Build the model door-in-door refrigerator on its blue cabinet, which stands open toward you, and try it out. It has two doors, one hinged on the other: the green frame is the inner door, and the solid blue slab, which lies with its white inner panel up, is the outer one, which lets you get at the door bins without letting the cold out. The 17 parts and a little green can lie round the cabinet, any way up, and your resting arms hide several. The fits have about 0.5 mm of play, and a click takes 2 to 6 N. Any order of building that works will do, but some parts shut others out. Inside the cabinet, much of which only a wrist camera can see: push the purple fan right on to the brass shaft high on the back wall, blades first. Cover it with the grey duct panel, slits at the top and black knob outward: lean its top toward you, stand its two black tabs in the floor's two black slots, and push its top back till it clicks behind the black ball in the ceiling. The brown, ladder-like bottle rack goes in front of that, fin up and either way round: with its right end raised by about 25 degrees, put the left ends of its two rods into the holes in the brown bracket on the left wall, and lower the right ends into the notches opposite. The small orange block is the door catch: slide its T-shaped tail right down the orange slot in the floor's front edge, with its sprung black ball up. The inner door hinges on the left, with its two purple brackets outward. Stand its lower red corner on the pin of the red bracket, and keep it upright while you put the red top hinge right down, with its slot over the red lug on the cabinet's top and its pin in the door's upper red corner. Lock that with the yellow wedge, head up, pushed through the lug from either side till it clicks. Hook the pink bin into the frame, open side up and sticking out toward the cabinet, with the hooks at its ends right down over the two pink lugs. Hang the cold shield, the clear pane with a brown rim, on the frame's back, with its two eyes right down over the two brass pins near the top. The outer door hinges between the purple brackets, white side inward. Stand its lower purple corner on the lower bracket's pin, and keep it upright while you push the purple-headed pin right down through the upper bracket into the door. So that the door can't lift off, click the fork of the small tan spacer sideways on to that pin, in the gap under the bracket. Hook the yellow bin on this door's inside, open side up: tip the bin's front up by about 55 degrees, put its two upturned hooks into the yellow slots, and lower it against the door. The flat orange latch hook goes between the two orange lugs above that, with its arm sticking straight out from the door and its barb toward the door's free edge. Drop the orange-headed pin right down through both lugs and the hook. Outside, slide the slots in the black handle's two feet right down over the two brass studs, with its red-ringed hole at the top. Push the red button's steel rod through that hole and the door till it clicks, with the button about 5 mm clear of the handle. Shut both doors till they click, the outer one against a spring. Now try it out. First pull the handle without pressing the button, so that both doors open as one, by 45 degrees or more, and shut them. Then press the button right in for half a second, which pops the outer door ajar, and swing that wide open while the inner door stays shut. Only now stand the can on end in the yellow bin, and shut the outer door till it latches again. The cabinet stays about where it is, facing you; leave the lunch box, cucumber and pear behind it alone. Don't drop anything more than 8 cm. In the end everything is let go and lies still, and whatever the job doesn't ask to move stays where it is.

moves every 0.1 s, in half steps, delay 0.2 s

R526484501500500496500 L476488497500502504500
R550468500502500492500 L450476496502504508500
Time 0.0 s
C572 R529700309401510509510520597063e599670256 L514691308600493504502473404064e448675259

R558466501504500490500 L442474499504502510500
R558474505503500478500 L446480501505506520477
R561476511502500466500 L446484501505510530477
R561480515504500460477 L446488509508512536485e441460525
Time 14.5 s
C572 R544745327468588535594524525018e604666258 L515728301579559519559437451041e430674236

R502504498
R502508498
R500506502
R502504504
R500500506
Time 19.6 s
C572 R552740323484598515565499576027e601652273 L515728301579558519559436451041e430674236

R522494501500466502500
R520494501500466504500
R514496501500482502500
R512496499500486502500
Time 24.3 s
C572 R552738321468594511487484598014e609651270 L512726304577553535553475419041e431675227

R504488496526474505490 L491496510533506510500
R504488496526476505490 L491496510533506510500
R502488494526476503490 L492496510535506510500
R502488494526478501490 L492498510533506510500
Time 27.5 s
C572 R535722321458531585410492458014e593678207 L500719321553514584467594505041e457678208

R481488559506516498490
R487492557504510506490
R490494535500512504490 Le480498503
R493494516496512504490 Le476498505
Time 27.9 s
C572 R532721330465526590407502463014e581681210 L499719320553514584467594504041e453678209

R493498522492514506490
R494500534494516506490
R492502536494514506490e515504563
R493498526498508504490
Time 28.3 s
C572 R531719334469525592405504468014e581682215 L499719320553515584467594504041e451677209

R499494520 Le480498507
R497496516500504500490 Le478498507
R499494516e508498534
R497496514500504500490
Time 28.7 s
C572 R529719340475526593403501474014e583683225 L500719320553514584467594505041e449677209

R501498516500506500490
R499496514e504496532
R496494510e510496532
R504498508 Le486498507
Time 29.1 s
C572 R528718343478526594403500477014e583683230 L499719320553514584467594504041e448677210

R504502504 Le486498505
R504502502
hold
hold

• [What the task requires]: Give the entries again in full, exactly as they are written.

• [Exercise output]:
Build the model door-in-door refrigerator on its blue cabinet, which stands open toward you, and try it out. It has two doors, one hinged on the other: the green frame is the inner door, and the solid blue slab, which lies with its white inner panel up, is the outer one, which lets you get at the door bins without letting the cold out. The 17 parts and a little green can lie round the cabinet, any way up, and your resting arms hide several. The fits have about 0.5 mm of play, and a click takes 2 to 6 N. Any order of building that works will do, but some parts shut others out. Inside the cabinet, much of which only a wrist camera can see: push the purple fan right on to the brass shaft high on the back wall, blades first. Cover it with the grey duct panel, slits at the top and black knob outward: lean its top toward you, stand its two black tabs in the floor's two black slots, and push its top back till it clicks behind the black ball in the ceiling. The brown, ladder-like bottle rack goes in front of that, fin up and either way round: with its right end raised by about 25 degrees, put the left ends of its two rods into the holes in the brown bracket on the left wall, and lower the right ends into the notches opposite. The small orange block is the door catch: slide its T-shaped tail right down the orange slot in the floor's front edge, with its sprung black ball up. The inner door hinges on the left, with its two purple brackets outward. Stand its lower red corner on the pin of the red bracket, and keep it upright while you put the red top hinge right down, with its slot over the red lug on the cabinet's top and its pin in the door's upper red corner. Lock that with the yellow wedge, head up, pushed through the lug from either side till it clicks. Hook the pink bin into the frame, open side up and sticking out toward the cabinet, with the hooks at its ends right down over the two pink lugs. Hang the cold shield, the clear pane with a brown rim, on the frame's back, with its two eyes right down over the two brass pins near the top. The outer door hinges between the purple brackets, white side inward. Stand its lower purple corner on the lower bracket's pin, and keep it upright while you push the purple-headed pin right down through the upper bracket into the door. So that the door can't lift off, click the fork of the small tan spacer sideways on to that pin, in the gap under the bracket. Hook the yellow bin on this door's inside, open side up: tip the bin's front up by about 55 degrees, put its two upturned hooks into the yellow slots, and lower it against the door. The flat orange latch hook goes between the two orange lugs above that, with its arm sticking straight out from the door and its barb toward the door's free edge. Drop the orange-headed pin right down through both lugs and the hook. Outside, slide the slots in the black handle's two feet right down over the two brass studs, with its red-ringed hole at the top. Push the red button's steel rod through that hole and the door till it clicks, with the button about 5 mm clear of the handle. Shut both doors till they click, the outer one against a spring. Now try it out. First pull the handle without pressing the button, so that both doors open as one, by 45 degrees or more, and shut them. Then press the button right in for half a second, which pops the outer door ajar, and swing that wide open while the inner door stays shut. Only now stand the can on end in the yellow bin, and shut the outer door till it latches again. The cabinet stays about where it is, facing you; leave the lunch box, cucumber and pear behind it alone. Don't drop anything more than 8 cm. In the end everything is let go and lies still, and whatever the job doesn't ask to move stays where it is.

moves every 0.1 s, in half steps, delay 0.2 s

R526484501500500496500 L476488497500502504500
R550468500502500492500 L450476496502504508500
Time 0.0 s
C572 R529700309401510509510520597063e599670256 L514691308600493504502473404064e448675259

R558466501504500490500 L442474499504502510500
R558474505503500478500 L446480501505506520477
R561476511502500466500 L446484501505510530477
R561480515504500460477 L446488509508512536485e441460525
Time 14.5 s
C572 R544745327468588535594524525018e604666258 L515728301579559519559437451041e430674236

R502504498
R502508498
R500506502
R502504504
R500500506
Time 19.6 s
C572 R552740323484598515565499576027e601652273 L515728301579558519559436451041e430674236

R522494501500466502500
R520494501500466504500
R514496501500482502500
R512496499500486502500
Time 24.3 s
C572 R552738321468594511487484598014e609651270 L512726304577553535553475419041e431675227

R504488496526474505490 L491496510533506510500
R504488496526476505490 L491496510533506510500
R502488494526476503490 L492496510535506510500
R502488494526478501490 L492498510533506510500
Time 27.5 s
C572 R535722321458531585410492458014e593678207 L500719321553514584467594505041e457678208

R481488559506516498490
R487492557504510506490
R490494535500512504490 Le480498503
R493494516496512504490 Le476498505
Time 27.9 s
C572 R532721330465526590407502463014e581681210 L499719320553514584467594504041e453678209

R493498522492514506490
R494500534494516506490
R492502536494514506490e515504563
R493498526498508504490
Time 28.3 s
C572 R531719334469525592405504468014e581682215 L499719320553515584467594504041e451677209

R499494520 Le480498507
R497496516500504500490 Le478498507
R499494516e508498534
R497496514500504500490
Time 28.7 s
C572 R529719340475526593403501474014e583683225 L500719320553514584467594505041e449677209

R501498516500506500490
R499496514e504496532
R496494510e510496532
R504498508 Le486498507
Time 29.1 s
C572 R528718343478526594403500477014e583683230 L499719320553514584467594504041e448677210

R504502504 Le486498505
R504502502
hold
hold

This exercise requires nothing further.